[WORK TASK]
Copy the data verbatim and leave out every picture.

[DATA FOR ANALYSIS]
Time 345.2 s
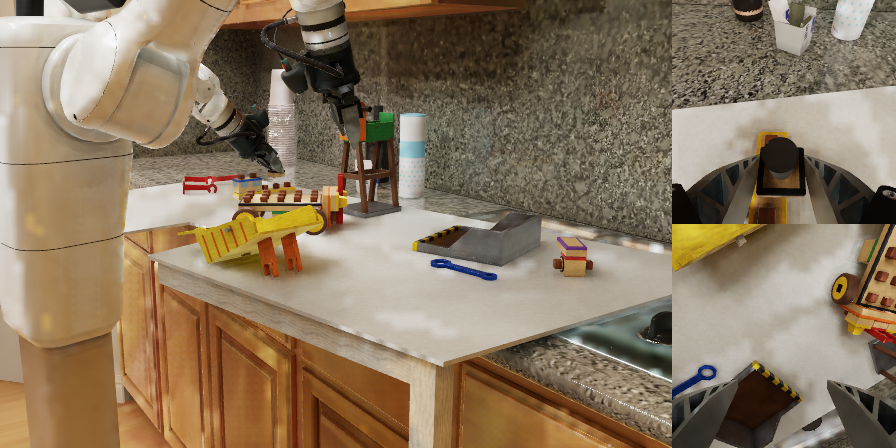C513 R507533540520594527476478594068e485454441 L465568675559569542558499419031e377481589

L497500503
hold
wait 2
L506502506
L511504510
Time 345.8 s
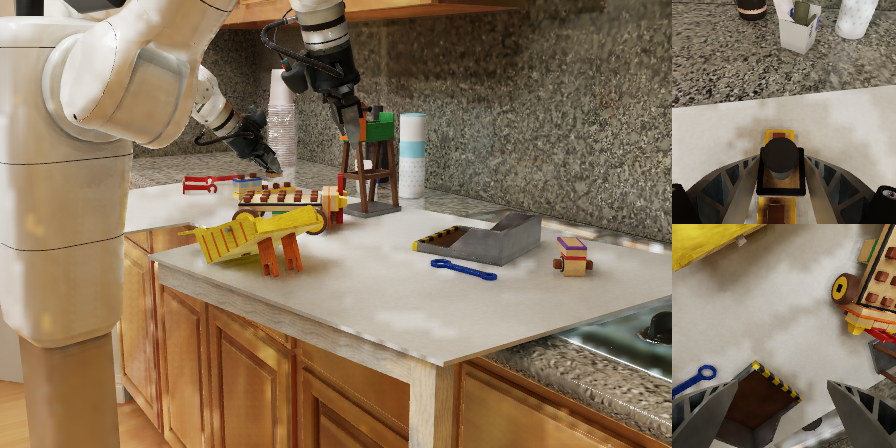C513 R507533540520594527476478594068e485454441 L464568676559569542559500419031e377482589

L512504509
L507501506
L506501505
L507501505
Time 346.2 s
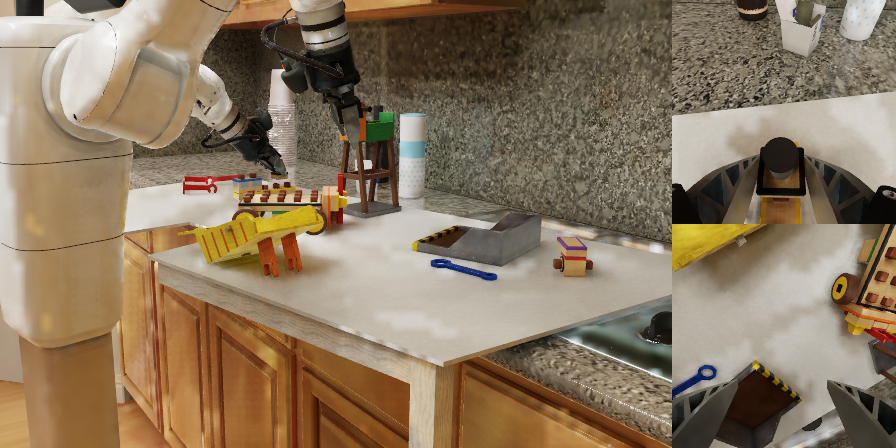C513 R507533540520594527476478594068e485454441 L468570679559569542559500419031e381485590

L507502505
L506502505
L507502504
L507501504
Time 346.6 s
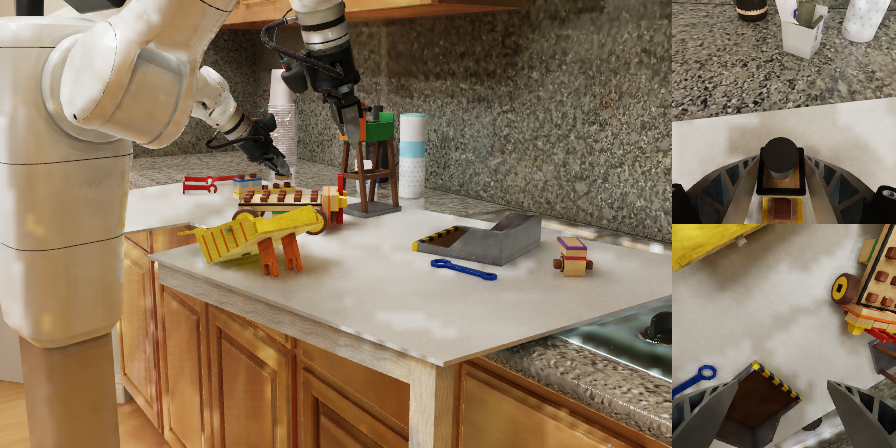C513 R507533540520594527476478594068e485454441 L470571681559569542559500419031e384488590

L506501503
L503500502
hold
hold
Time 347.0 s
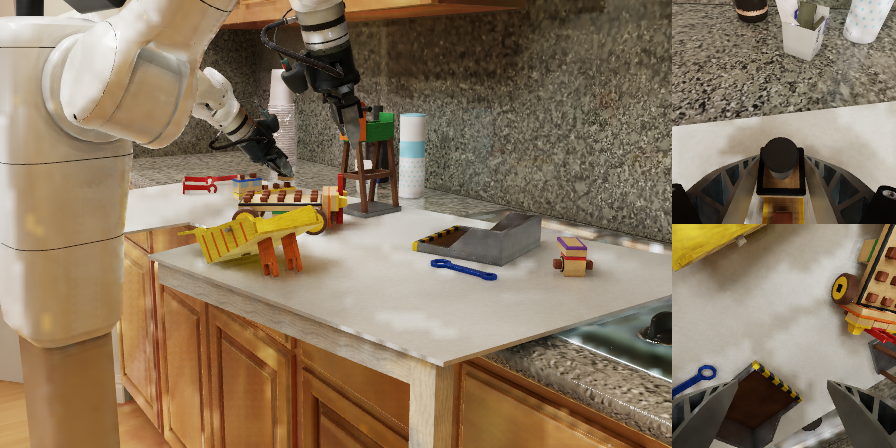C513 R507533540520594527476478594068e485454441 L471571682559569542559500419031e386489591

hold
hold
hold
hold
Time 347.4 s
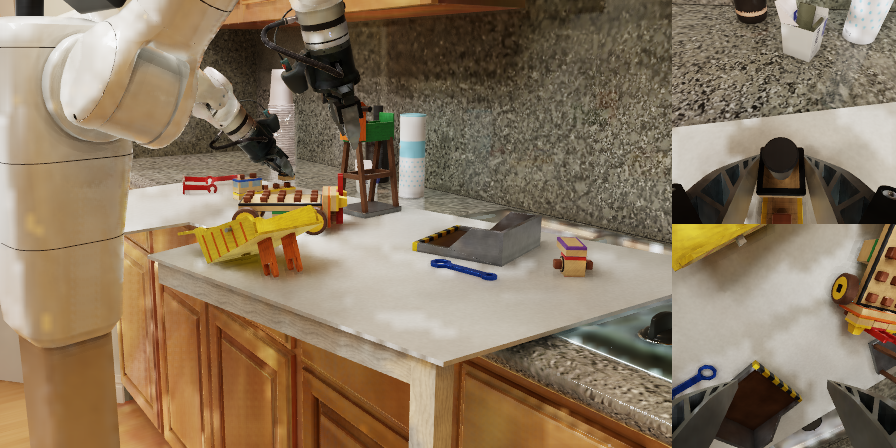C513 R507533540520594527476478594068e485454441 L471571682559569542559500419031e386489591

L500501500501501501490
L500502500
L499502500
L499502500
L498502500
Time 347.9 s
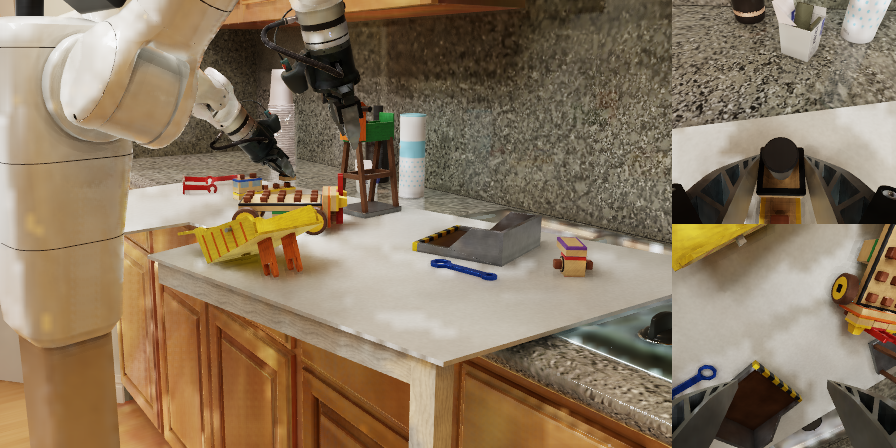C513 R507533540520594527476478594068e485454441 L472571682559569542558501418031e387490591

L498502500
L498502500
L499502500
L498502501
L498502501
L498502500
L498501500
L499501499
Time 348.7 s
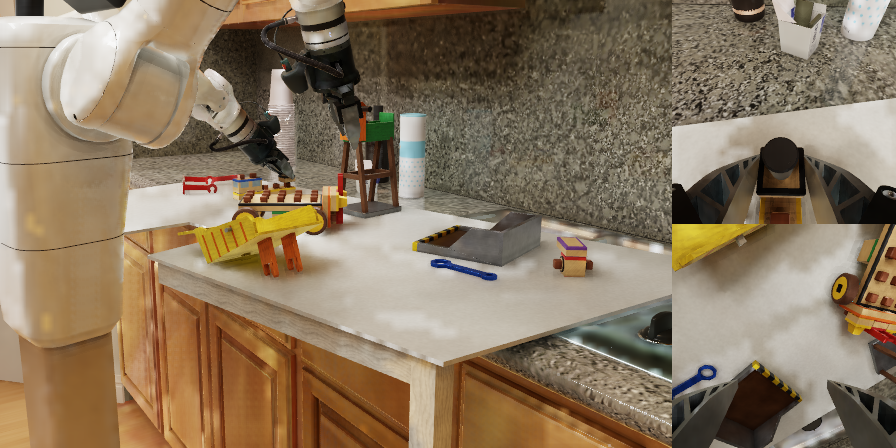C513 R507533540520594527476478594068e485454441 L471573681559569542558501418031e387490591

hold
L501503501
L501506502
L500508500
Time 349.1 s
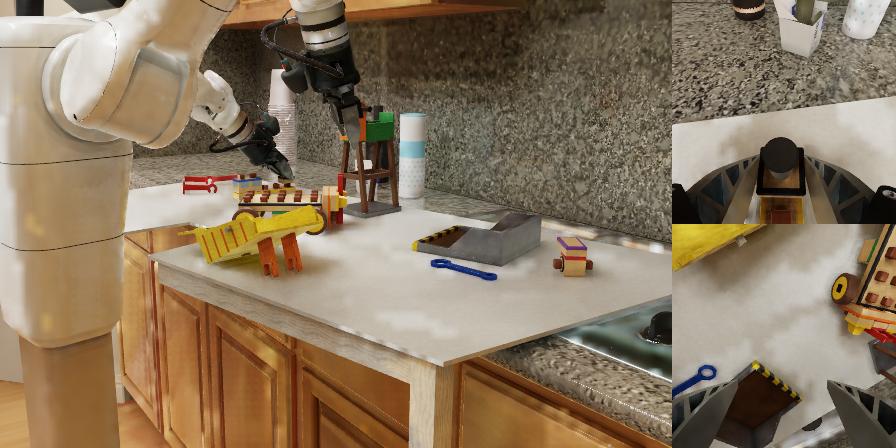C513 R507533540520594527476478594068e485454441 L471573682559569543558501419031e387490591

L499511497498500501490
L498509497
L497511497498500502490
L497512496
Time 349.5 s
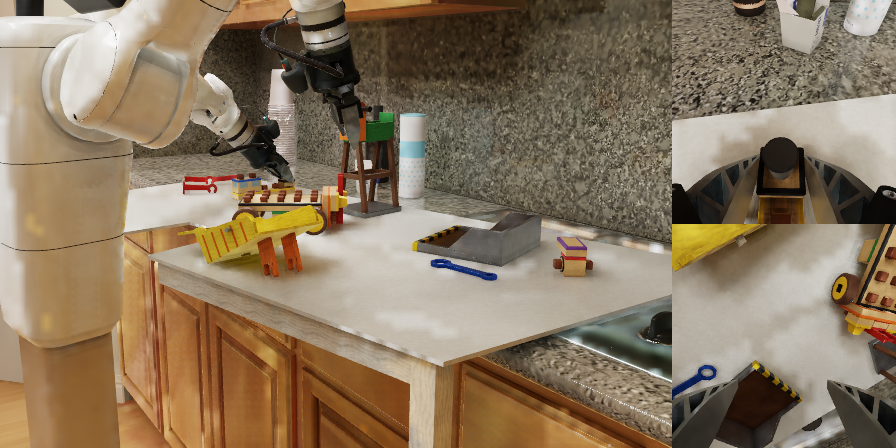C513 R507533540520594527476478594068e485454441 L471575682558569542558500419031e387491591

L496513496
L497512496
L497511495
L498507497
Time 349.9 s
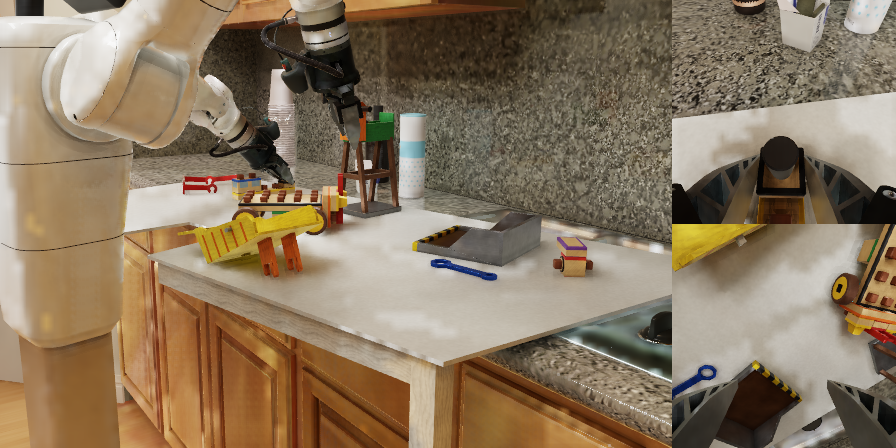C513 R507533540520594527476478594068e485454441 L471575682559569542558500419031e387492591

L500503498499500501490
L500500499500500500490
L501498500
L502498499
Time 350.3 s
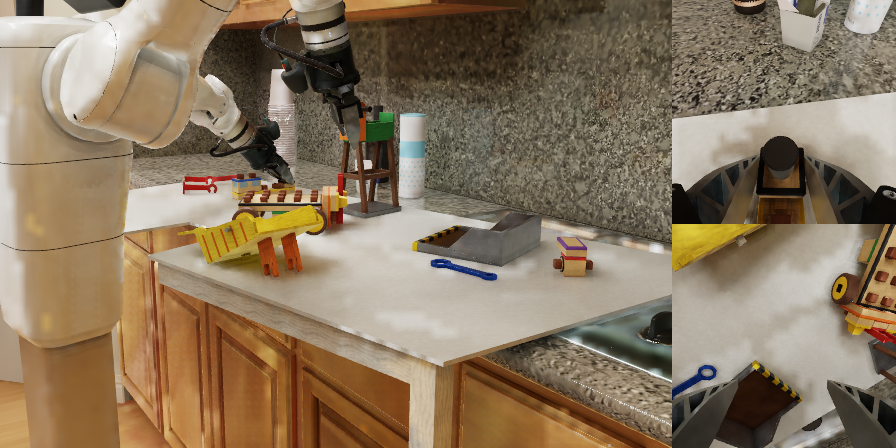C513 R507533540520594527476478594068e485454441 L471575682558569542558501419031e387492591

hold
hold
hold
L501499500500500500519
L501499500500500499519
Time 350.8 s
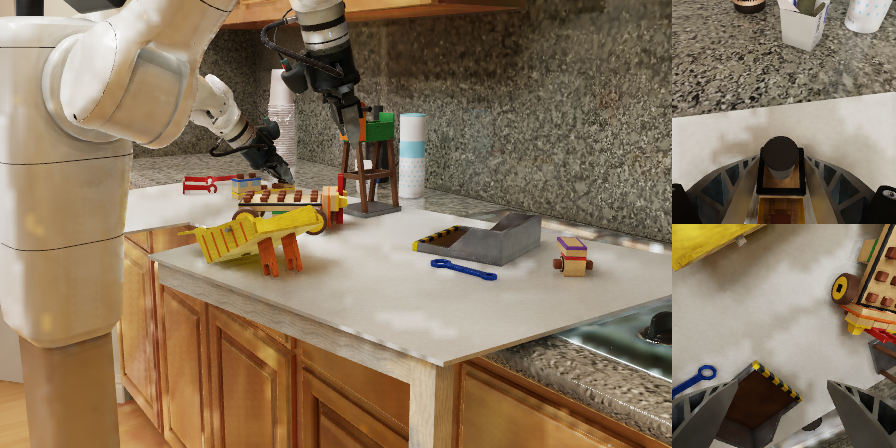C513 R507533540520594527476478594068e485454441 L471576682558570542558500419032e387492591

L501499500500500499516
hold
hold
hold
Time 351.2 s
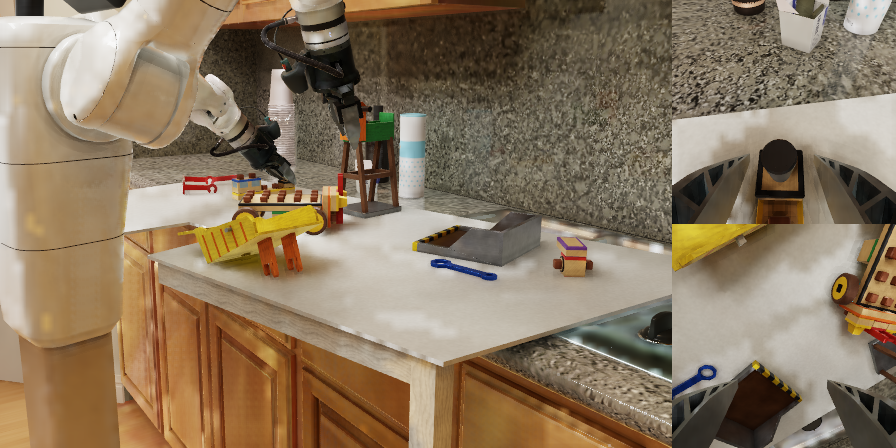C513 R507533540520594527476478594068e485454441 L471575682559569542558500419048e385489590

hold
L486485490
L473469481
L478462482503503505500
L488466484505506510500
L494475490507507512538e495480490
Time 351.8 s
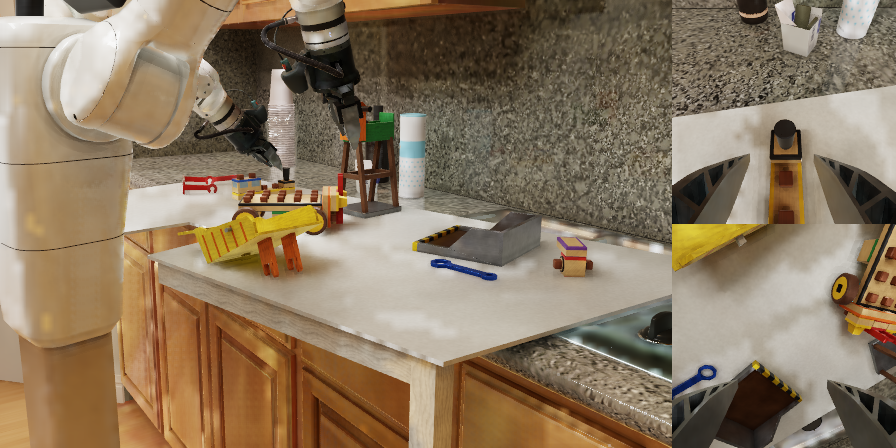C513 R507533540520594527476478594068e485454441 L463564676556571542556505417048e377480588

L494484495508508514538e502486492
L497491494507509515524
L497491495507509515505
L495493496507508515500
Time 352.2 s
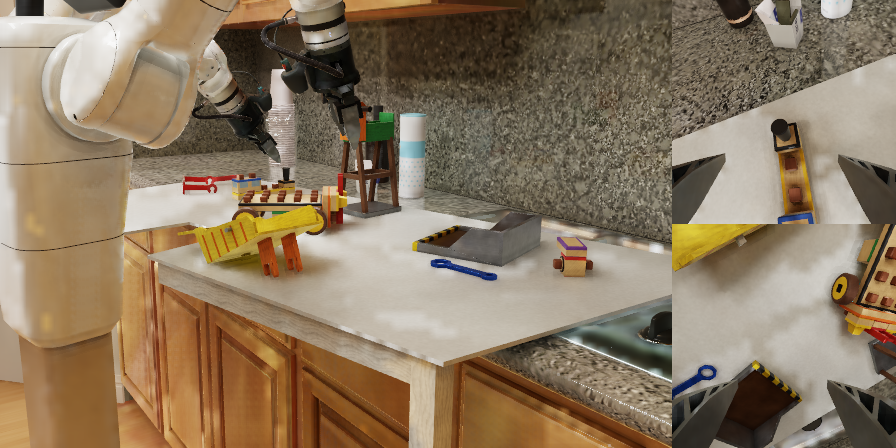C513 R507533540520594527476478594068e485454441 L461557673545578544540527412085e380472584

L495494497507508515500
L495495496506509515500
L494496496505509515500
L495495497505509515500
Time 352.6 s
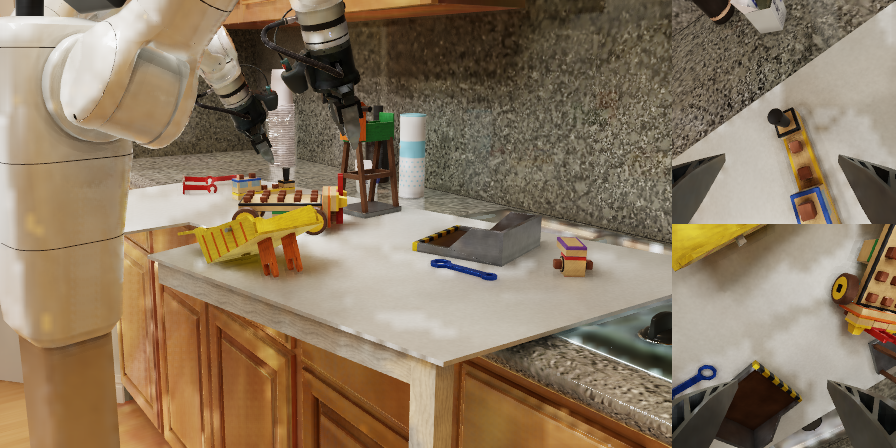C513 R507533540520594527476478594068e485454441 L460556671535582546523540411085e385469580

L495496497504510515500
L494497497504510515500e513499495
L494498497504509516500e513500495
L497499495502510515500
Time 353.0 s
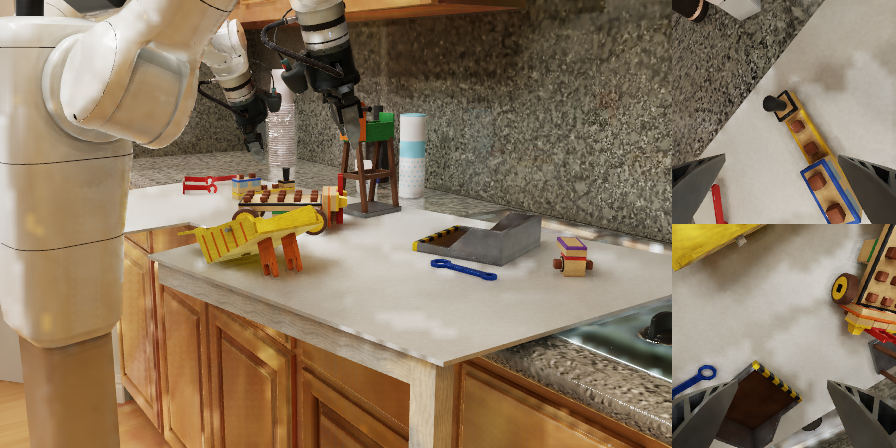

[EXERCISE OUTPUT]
Time 345.2 s
C513 R507533540520594527476478594068e485454441 L465568675559569542558499419031e377481589

L497500503
hold
wait 2
L506502506
L511504510
Time 345.8 s
C513 R507533540520594527476478594068e485454441 L464568676559569542559500419031e377482589

L512504509
L507501506
L506501505
L507501505
Time 346.2 s
C513 R507533540520594527476478594068e485454441 L468570679559569542559500419031e381485590

L507502505
L506502505
L507502504
L507501504
Time 346.6 s
C513 R507533540520594527476478594068e485454441 L470571681559569542559500419031e384488590

L506501503
L503500502
hold
hold
Time 347.0 s
C513 R507533540520594527476478594068e485454441 L471571682559569542559500419031e386489591

hold
hold
hold
hold
Time 347.4 s
C513 R507533540520594527476478594068e485454441 L471571682559569542559500419031e386489591

L500501500501501501490
L500502500
L499502500
L499502500
L498502500
Time 347.9 s
C513 R507533540520594527476478594068e485454441 L472571682559569542558501418031e387490591

L498502500
L498502500
L499502500
L498502501
L498502501
L498502500
L498501500
L499501499
Time 348.7 s
C513 R507533540520594527476478594068e485454441 L471573681559569542558501418031e387490591

hold
L501503501
L501506502
L500508500
Time 349.1 s
C513 R507533540520594527476478594068e485454441 L471573682559569543558501419031e387490591

L499511497498500501490
L498509497
L497511497498500502490
L497512496
Time 349.5 s
C513 R507533540520594527476478594068e485454441 L471575682558569542558500419031e387491591

L496513496
L497512496
L497511495
L498507497
Time 349.9 s
C513 R507533540520594527476478594068e485454441 L471575682559569542558500419031e387492591

L500503498499500501490
L500500499500500500490
L501498500
L502498499
Time 350.3 s
C513 R507533540520594527476478594068e485454441 L471575682558569542558501419031e387492591

hold
hold
hold
L501499500500500500519
L501499500500500499519
Time 350.8 s
C513 R507533540520594527476478594068e485454441 L471576682558570542558500419032e387492591

L501499500500500499516
hold
hold
hold
Time 351.2 s
C513 R507533540520594527476478594068e485454441 L471575682559569542558500419048e385489590

hold
L486485490
L473469481
L478462482503503505500
L488466484505506510500
L494475490507507512538e495480490
Time 351.8 s
C513 R507533540520594527476478594068e485454441 L463564676556571542556505417048e377480588

L494484495508508514538e502486492
L497491494507509515524
L497491495507509515505
L495493496507508515500
Time 352.2 s
C513 R507533540520594527476478594068e485454441 L461557673545578544540527412085e380472584

L495494497507508515500
L495495496506509515500
L494496496505509515500
L495495497505509515500
Time 352.6 s
C513 R507533540520594527476478594068e485454441 L460556671535582546523540411085e385469580

L495496497504510515500
L494497497504510515500e513499495
L494498497504509516500e513500495
L497499495502510515500
Time 353.0 s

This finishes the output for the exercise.